Le résidu qu’on trouve dans la cornue est plus ou moins abondant, selon que le succin qu’on a employé est plus ou moins pur. C’est une terre unie au phlogistique : celui-ci y tient si fort, que la calcination la plus long-tems continuée ne sauroit l’en dégager, & qu’il détonne encore avec le nitre. On trouve dans cette terre quelques vestiges de fer que l’aiman en sépare, & quelquefois un peu de sel marin, surtout lorsqu’on a employé du succin puisé dans la mer.

Il nous reste à parler de l’emploi que l’on fait en médecine de cette substance & de ses différens produits, comme sa teinture, son huile & son sel essentiel. On fait entrer le succin préparé, c’est-à-dire réduit en poudre très-subtile dans les différentes compositions antispasmodiques & nervines ; on l’emploie même seul pour arrêter les gonorrhées & les hémorrhagies. Sa teinture, par sa vertu antispasmodique & nervine, convient dans les maladies hipocondriaques & hystériques, & quelquefois dans les maladies convulsives, surtout dans les personnes d’un tempérament lâche & humide.

Le sel de succin bien purifié est rangé parmi les remedes céphaliques, détersifs, balsamiques, antiseptiques & antispasmodiques. Il agit par la voie des urines ; & joint à petite dose aux diaphorétiques & aux purgatifs, il en augmente la vertu ; combiné avec l’esprit volatil de corne de cerf, il forme un sel qu’on conserve en liqueur sous le nom de liqueur de corne de cerf succinée, qu’on emploie avec le plus grand succès à la suite des remedes apéritifs pour redonner aux parties le ton qu’elles ont perdu.

L’huile de succin est âcre, balsamique, vulnéraire, diaphorétique, emménagogue & antispasmodique ; on l’emploie avec succès dans les vieux ulceres & dans les maladies de convulsions.

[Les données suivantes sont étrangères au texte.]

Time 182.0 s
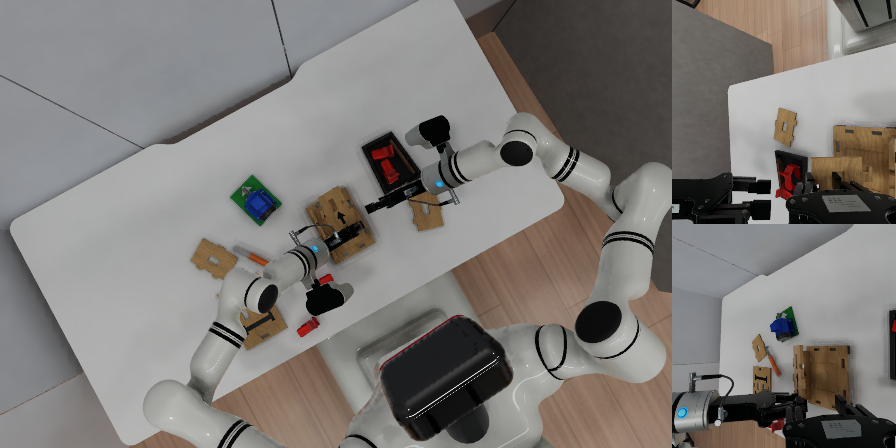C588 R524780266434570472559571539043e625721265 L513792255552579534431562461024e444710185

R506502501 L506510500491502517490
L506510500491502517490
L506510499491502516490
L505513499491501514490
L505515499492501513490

Usage médicinaux du succin. L’huile de succin blanche, & celle qu’on retire de l’huile noire par la rectification, sont regardées comme spécifiques contre les affections spasmodiques, & principalement contre la passion hystérique. Elles sont très-recommandées encore contre les maladies du système nerveux & du cerveau, telles que la paralysie, l’apoplexie, &c. On l’ordonne communément par gouttes, & la dose la plus haute n’excede guere sept à huit gouttes. Il n’y a point d’inconvéniens à augmenter considérablement cette dose, à donner cette huile à un demi-gros, & même à un gros & davantage, si on l’unit à un jaune-d’œuf ou à du sucre en poudre. Voyez oleo-saccharum. Outre l’usage intérieur dont nous venons de parler, on l’emploie encore extérieurement contre les mêmes maladies, on en frotte les tempes, le dessous du nez, la nuque, l’épine du dos, dans les maladies nerveuses & convulsives, dans l’apoplexie, la paralysie, &c.

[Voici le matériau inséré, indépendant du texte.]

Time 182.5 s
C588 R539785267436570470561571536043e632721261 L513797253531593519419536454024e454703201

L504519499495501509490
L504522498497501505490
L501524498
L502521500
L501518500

Dans les paroxismes des vapeurs hystériques, on en applique sous les narines, on en fait flairer un flacon, & on en fait encore un usage fort singulier & vraissemblablement fort inutile, qui est d’en frotter le pubis & la vulve, & même d’introduire dans le vagin des pessaires qui en soient imbibés.

L’esprit & le sel de succin, sont comptés parmi les apéritifs diurétiques les plus efficaces : on croit que la matiere huileuse dont ce sel est empreint, le rend très-propre à déterger & à consolider les ulceres de la vessie & de l’uretre. Cet esprit & ce sel sont encore recommandés contre les maladies des obstructions & en particulier contre la jaunisse : on le vante aussi pour le traitement du scorbut ; la dose commune de l’esprit est d’environ demi-gros jusqu’à un gros, dans une liqueur appropriée. Or en supposant l’esprit de succin comme une liqueur saline à peu-près saturée,

la dose de sel concret correspondante à un gros de liqueur, sera d’environ cinq grains : car une partie de sel de succin demande environ quatorze parties d’eau pour être dissoute ; d’où l’on peut conclure que cette dose vulgaire d’esprit de succin, pourroit être très-considérablement augmentée : car certainement le sel de succin ne sauroit être regardé comme un remede actif. Au reste le sel & l’esprit de succin sont des drogues fort peu employées.

L’usage pharmaceutique le plus ordinaire de l’esprit de succin, c’est d’être employé à la préparation de la liqueur de corne de cerf succinée, qui se fait en mêlant jusqu’au point de saturation de l’esprit de succin & de l’esprit volatil de corne de cerf, ce qui constitue une liqueur saline ou lessive d’un sel ammoniacal fort gras, & que plusieurs auteurs recommandent singulierement comme un excellent remede, dans les maladies convulsives, principalement dans l’asthme, & dans les maladies d’obstructions, dans lesquelles il paroît en effet que ce remede doit très bien faire, & qu’il devroit par conséquent être plus usité parmi nous dans ces cas.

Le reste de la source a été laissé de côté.